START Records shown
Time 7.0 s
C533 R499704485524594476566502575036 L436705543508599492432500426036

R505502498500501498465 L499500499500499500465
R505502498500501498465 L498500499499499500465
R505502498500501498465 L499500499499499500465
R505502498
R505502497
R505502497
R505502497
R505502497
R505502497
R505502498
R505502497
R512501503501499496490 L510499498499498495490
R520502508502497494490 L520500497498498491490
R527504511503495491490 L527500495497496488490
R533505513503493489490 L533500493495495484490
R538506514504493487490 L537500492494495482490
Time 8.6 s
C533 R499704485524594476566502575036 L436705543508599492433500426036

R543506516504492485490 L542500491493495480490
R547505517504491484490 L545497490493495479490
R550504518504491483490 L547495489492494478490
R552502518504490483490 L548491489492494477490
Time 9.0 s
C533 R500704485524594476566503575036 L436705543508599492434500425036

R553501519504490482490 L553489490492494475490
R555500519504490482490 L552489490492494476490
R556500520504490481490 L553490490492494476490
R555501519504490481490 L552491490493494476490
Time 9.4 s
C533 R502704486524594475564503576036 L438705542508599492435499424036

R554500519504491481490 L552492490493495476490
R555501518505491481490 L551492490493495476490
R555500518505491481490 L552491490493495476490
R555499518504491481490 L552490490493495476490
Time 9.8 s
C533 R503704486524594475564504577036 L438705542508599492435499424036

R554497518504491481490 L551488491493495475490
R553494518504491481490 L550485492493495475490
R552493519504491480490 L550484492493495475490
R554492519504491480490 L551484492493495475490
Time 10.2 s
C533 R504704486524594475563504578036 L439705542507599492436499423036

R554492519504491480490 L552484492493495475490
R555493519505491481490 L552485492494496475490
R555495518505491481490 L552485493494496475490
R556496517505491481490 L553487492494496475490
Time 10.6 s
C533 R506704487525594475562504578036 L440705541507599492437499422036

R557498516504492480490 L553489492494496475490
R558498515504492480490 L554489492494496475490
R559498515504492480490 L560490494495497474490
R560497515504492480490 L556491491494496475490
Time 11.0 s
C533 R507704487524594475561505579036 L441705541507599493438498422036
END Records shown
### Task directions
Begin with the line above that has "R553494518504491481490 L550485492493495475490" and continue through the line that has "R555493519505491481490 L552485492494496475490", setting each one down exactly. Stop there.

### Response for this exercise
R553494518504491481490 L550485492493495475490
R552493519504491480490 L550484492493495475490
R554492519504491480490 L551484492493495475490
Time 10.2 s
C533 R504704486524594475563504578036 L439705542507599492436499423036

R554492519504491480490 L552484492493495475490
R555493519505491481490 L552485492494496475490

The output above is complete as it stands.